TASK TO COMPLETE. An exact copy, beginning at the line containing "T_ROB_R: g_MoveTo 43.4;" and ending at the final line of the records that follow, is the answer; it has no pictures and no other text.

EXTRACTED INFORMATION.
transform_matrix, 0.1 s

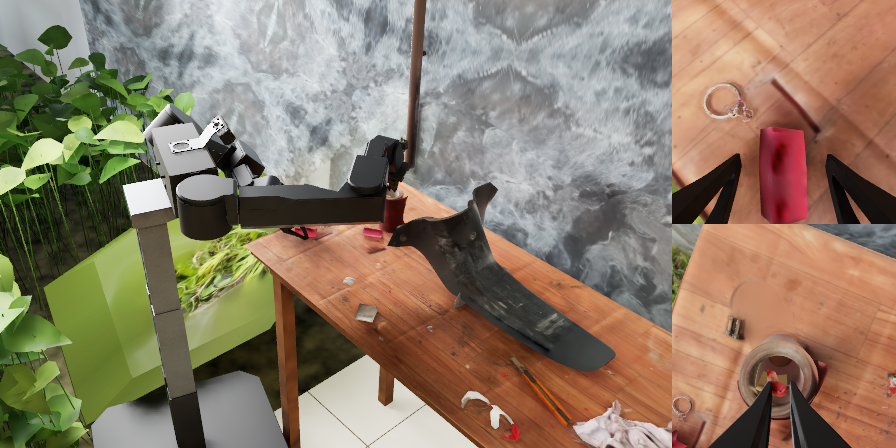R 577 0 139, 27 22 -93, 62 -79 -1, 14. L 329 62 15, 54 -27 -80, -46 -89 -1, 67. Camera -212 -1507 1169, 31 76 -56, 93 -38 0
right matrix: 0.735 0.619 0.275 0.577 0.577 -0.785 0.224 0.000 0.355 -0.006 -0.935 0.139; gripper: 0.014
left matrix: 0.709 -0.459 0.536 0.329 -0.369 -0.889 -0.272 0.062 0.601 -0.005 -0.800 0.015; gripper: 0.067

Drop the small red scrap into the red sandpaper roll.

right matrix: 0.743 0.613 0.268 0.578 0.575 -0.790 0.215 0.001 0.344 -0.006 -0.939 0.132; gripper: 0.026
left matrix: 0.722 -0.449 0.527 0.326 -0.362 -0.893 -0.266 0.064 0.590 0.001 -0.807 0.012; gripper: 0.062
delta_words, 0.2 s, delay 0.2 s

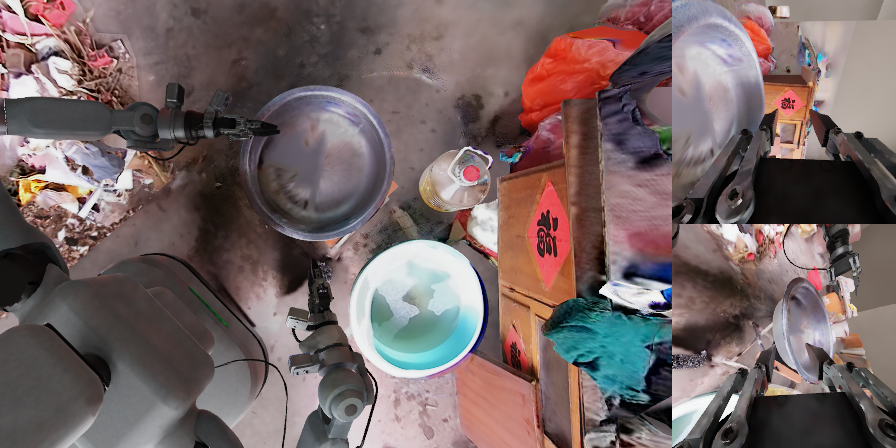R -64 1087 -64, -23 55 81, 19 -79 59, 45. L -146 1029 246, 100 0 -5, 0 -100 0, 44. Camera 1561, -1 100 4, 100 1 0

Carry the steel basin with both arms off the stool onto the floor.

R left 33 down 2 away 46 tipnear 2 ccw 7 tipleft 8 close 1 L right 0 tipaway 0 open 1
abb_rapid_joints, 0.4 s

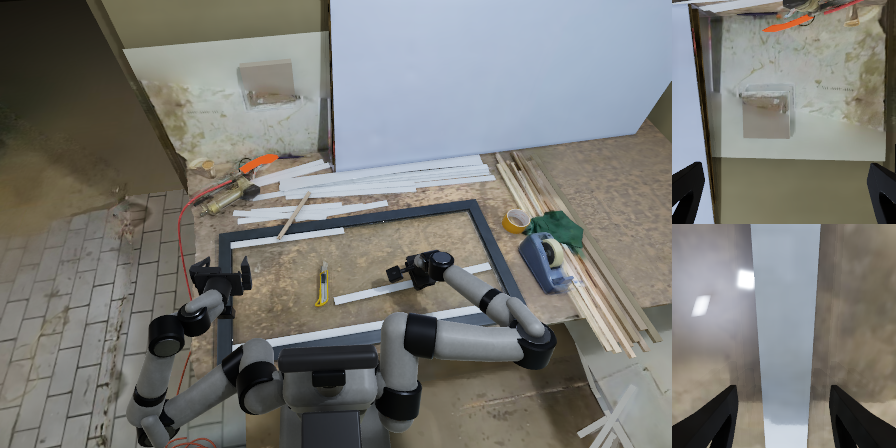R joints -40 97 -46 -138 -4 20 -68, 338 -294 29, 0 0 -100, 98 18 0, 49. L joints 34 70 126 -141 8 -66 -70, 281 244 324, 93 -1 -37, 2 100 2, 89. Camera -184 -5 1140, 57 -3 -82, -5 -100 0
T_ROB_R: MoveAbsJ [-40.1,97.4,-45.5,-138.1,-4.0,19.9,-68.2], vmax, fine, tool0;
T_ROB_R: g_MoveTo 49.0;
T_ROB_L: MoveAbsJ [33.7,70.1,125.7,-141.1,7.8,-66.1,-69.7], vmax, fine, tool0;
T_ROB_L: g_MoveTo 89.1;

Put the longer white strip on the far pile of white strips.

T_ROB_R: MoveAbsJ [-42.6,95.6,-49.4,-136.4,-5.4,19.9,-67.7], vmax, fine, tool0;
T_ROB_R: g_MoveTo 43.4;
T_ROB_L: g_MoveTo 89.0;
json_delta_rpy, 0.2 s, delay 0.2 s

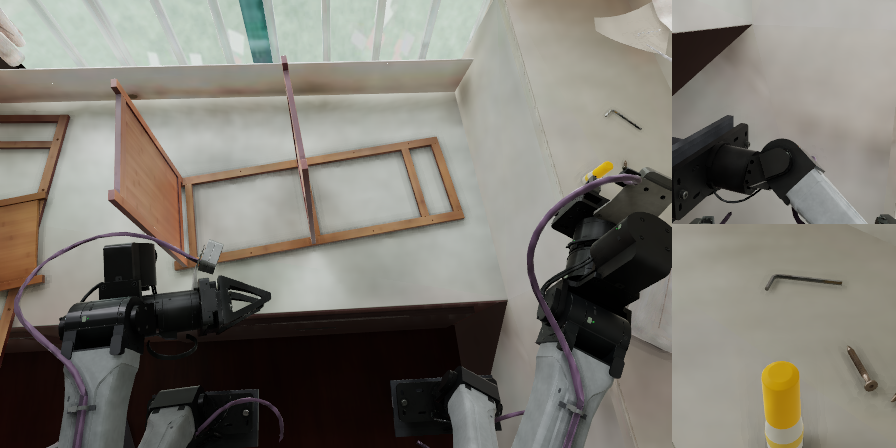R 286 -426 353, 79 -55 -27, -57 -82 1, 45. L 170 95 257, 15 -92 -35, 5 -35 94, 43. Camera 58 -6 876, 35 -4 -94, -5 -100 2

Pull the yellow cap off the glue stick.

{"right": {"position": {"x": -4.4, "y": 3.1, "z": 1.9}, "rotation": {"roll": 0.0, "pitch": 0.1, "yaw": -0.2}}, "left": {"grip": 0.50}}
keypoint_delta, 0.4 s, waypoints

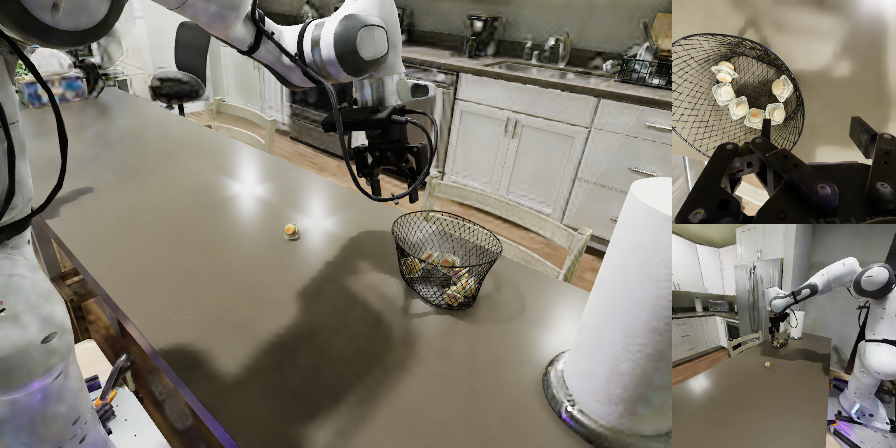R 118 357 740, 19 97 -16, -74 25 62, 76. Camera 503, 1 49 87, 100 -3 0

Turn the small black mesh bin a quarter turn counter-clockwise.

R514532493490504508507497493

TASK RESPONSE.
T_ROB_R: g_MoveTo 43.4;
T_ROB_L: g_MoveTo 89.0;
json_delta_rpy, 0.2 s, delay 0.2 s

R 286 -426 353, 79 -55 -27, -57 -82 1, 45. L 170 95 257, 15 -92 -35, 5 -35 94, 43. Camera 58 -6 876, 35 -4 -94, -5 -100 2

Pull the yellow cap off the glue stick.

{"right": {"position": {"x": -4.4, "y": 3.1, "z": 1.9}, "rotation": {"roll": 0.0, "pitch": 0.1, "yaw": -0.2}}, "left": {"grip": 0.50}}
keypoint_delta, 0.4 s, waypoints

R 118 357 740, 19 97 -16, -74 25 62, 76. Camera 503, 1 49 87, 100 -3 0

Turn the small black mesh bin a quarter turn counter-clockwise.

R514532493490504508507497493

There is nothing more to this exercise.